Now, the request to change the frequency starts from cpufreq governors, like schedutil when they calls: __cpufreq_driver_target(policy, 599 MHz, CPUFREQ_RELATION_L); CPUFREQ_RELATION_L means: lowest frequency at or above target. And so I would expect the frequency to get set to 600MHz (if we look at clock driver) or 700MHz (if we look at OPP table). I think we should decide this thing from the OPP table only as that's what the platform guys want us to use. So, we should end up with 700 MHz. Then we land into dev_pm_opp_set_rate(), which does this (which is code copied from earlier version of cpufreq-dt driver):
so before we land into dev_pm_opp_set_rate() from a __cpufreq_driver_target() I guess we do have a cpufreq driver callback that gets called in between? which is either .target_index or .target In case of .target_index, the cpufreq core looks for a OPP index and we would land up with 700Mhz i guess, so we are good.
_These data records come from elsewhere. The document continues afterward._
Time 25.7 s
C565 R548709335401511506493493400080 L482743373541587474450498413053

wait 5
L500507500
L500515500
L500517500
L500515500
In case of .target though the 'relation' CPUFREQ_RELATION_L does get passed over to the cpufreq driver which I am guessing is expected to handle it in some way to make sure the target frequency set is not less than whats requested? instead of simply passing the requested frequency over to dev_pm_opp_set_rate()? Looking at all the existing cpufreq drivers upstream, while most support .target_index the 3 which do support .target seem to completely ignore this 'relation' input that's passed to them. drivers/cpufreq/cppc_cpufreq.c: .target = cppc_cpufreq_set_target, drivers/cpufreq/cpufreq-nforce2.c: .target = nforce2_target, drivers/cpufreq/pcc-cpufreq.c: .target = pcc_cpufreq_target,
This kind of behavior (introduced by this patch) is important for other devices which want to run at the nearest frequency to target one, but not for CPUs/GPUs. So, we need to tag these IO devices separately, maybe from DT ? So we select the closest match instead of most optimal one.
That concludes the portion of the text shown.